Programming flow diagram, with the flow of a program using subroutines on the left ("closed coding") and the same structure on the right written as a series of GOTO-controlled sections ("open coding") to save computer memory and execution time
Subroutines do, however, bring with them considerable
overheads in both space and execution time

Imagine you have a programming task that involves parsing and analyzing text. Nothing complicated: maybe just breaking it into tokens. Now imagine the only programming language you had available:

  • has no text handling functions at all: you can pack characters into numeric types, but how they are packed and how many you get per type are system dependent;
  • allows integers in variables starting with the letters I→N, with A→H and O→Z floating point;
  • has IF … THEN but no ELSE, with the preferred form being
    IF (expr) neg, zero, pos
    where expr is the expression to evaluate, and neg, zero and pos are statement labels to jump to if the evaluation is negative, zero or positive, respectively;
  • has only enough memory for (linear, non-associative) arrays of a couple of thousand entries;
  • disallows recursion completely;
  • charges for computing time such that a solo researcher’s work might cost many times their salary in a few weeks.

Sounds impossible, right? But that’s the world described in Colin Day’s book from 1972, Fortran techniques with special reference to non-numerical applications.

The programming language used is USA Standard FORTRAN X3.9 1966, commonly known as Fortran IV after IBM’s naming convention. For all it looks crude today, Fortran was an efficient, sod-the-theory-just-get-the-job-done language that allowed numerical problems to be described as a text program and solved with previously impossible speed. Every computer shipped with some form of Fortran compiler at the time. Day wasn’t alone working within Fortran IV’s text limitations in the early 1970s: the first Unix tools at Bell Labs were written in Fortran IV — that was before they built themselves their own toolchain and invented the segmentation fault.

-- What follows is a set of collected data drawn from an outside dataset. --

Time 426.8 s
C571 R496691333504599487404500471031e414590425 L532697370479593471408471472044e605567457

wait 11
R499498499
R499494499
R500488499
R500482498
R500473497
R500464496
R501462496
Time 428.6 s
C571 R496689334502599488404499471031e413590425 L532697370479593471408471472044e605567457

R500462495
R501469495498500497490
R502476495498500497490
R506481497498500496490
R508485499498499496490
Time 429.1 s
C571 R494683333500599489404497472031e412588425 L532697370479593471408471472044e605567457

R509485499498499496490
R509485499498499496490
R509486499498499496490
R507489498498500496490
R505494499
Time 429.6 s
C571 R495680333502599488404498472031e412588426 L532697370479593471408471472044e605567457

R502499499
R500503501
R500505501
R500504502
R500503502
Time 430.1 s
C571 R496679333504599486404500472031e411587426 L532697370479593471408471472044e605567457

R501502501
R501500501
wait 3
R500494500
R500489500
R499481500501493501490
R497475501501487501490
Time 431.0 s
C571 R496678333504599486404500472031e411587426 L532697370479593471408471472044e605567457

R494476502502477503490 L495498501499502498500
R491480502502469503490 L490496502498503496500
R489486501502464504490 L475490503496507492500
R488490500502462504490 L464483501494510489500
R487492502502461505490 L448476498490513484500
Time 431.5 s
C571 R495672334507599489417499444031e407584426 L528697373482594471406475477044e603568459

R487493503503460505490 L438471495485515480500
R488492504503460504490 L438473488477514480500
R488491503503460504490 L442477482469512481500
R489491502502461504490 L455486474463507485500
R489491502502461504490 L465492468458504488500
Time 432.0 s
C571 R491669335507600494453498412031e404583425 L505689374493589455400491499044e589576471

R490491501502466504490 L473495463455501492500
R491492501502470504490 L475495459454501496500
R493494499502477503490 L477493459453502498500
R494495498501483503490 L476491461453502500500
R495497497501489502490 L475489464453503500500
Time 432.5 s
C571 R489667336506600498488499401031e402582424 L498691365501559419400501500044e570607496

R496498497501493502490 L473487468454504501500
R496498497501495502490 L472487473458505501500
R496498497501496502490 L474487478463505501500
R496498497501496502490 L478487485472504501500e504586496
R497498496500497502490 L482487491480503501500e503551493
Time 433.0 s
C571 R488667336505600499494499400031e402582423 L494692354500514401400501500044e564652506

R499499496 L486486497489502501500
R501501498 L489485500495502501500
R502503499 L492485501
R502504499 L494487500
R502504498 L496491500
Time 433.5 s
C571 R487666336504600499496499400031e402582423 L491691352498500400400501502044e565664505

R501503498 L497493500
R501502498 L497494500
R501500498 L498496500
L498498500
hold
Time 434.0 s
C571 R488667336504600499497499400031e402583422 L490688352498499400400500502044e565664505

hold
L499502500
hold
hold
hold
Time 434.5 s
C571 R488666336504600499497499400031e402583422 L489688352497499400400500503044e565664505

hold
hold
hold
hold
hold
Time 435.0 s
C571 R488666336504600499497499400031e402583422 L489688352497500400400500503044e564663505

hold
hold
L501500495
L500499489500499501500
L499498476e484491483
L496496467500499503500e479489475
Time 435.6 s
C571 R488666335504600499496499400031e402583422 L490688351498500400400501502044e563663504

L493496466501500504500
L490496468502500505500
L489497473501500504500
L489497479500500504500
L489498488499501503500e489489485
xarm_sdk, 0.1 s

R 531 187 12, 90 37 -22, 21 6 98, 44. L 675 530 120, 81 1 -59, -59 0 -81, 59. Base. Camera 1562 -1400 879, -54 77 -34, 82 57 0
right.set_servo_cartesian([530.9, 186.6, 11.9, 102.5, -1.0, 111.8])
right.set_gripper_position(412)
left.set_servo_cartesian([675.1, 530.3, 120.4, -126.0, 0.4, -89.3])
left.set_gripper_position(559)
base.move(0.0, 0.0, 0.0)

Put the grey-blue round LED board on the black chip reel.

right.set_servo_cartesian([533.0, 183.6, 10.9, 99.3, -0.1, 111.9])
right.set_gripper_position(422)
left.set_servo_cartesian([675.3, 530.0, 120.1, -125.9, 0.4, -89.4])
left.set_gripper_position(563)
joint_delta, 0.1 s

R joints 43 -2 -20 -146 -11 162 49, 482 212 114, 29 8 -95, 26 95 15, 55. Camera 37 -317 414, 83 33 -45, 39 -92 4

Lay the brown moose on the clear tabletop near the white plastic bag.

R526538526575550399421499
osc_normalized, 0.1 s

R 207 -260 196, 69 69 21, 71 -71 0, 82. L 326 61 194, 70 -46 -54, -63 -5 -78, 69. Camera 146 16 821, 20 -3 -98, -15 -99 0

The book is a small (~ 90 page) delight, and is a window into system limitations we might almost find unimaginable. Wanna create a lookup table of a thousand entries? Today it’s a fraction of a thought and microseconds of program time. But nearly fifty years ago, Colin Day described methods of manually creating two small index and target arrays and rolling your own hash functions to store and retrieve stuff. Text? Hollerith constants, mate; that’s yer lot — 6HOH HAI might fit in one computer word if you were running on big iron. Sorting and searching (especially without recursion) are revealed to be the immensely complex subjects they are, all hidden behind today’s one-liner methods. Day shows methods to simulate recursion with arrays standing in for pointer stacks of GO TO targets (:coding_horror_face:). And if it’s graphics you want, that’s what the line printer’s for:

Damped cosine 2d function density plot rendered as mono-spaced characters, approximately 60 colums across, made up of only X, 0, *, +, - and space characters
… the most serious drawback to a density plot of the type shown above is the limited number of characters used to represent the height above the page.”
(This image was deemed impressive enough by Cambridge University Press that they used it as the cover of the book. The same function became a bit of a visual cliché, with home computers being able to render it in colour and isometric 3D less than a decade later.)

Why do I like this book enough to track down a used copy, import it, scan it, correct it and upload it to the Internet Archive? To me, it shows the layers we now take for granted, and the privilege we have with these hard problems of half a century ago being trivially soluble on a $10 computer the size of a stick of gum. When we run today’s massive AI models with little interest in the underlying assumptions but a sharp focus on getting the results we want, we do a disservice to the years of R&D that got us here.

The ‘charges for computing time’ comment above is from Colin’s website. Early central computing facilities had the SaaS billing down solid, partly because many mainframes were rented from the vendor and system usage was accounted for in minute detail. Apparently the system Colin used (when a new lecturer) was at another college, and it was the custom to send periodic invoices for CPU time and storage used back to the user’s department. Nowhere on these invoices did it say that these accounts were for information only and were not payable. Not the best way to greet your users.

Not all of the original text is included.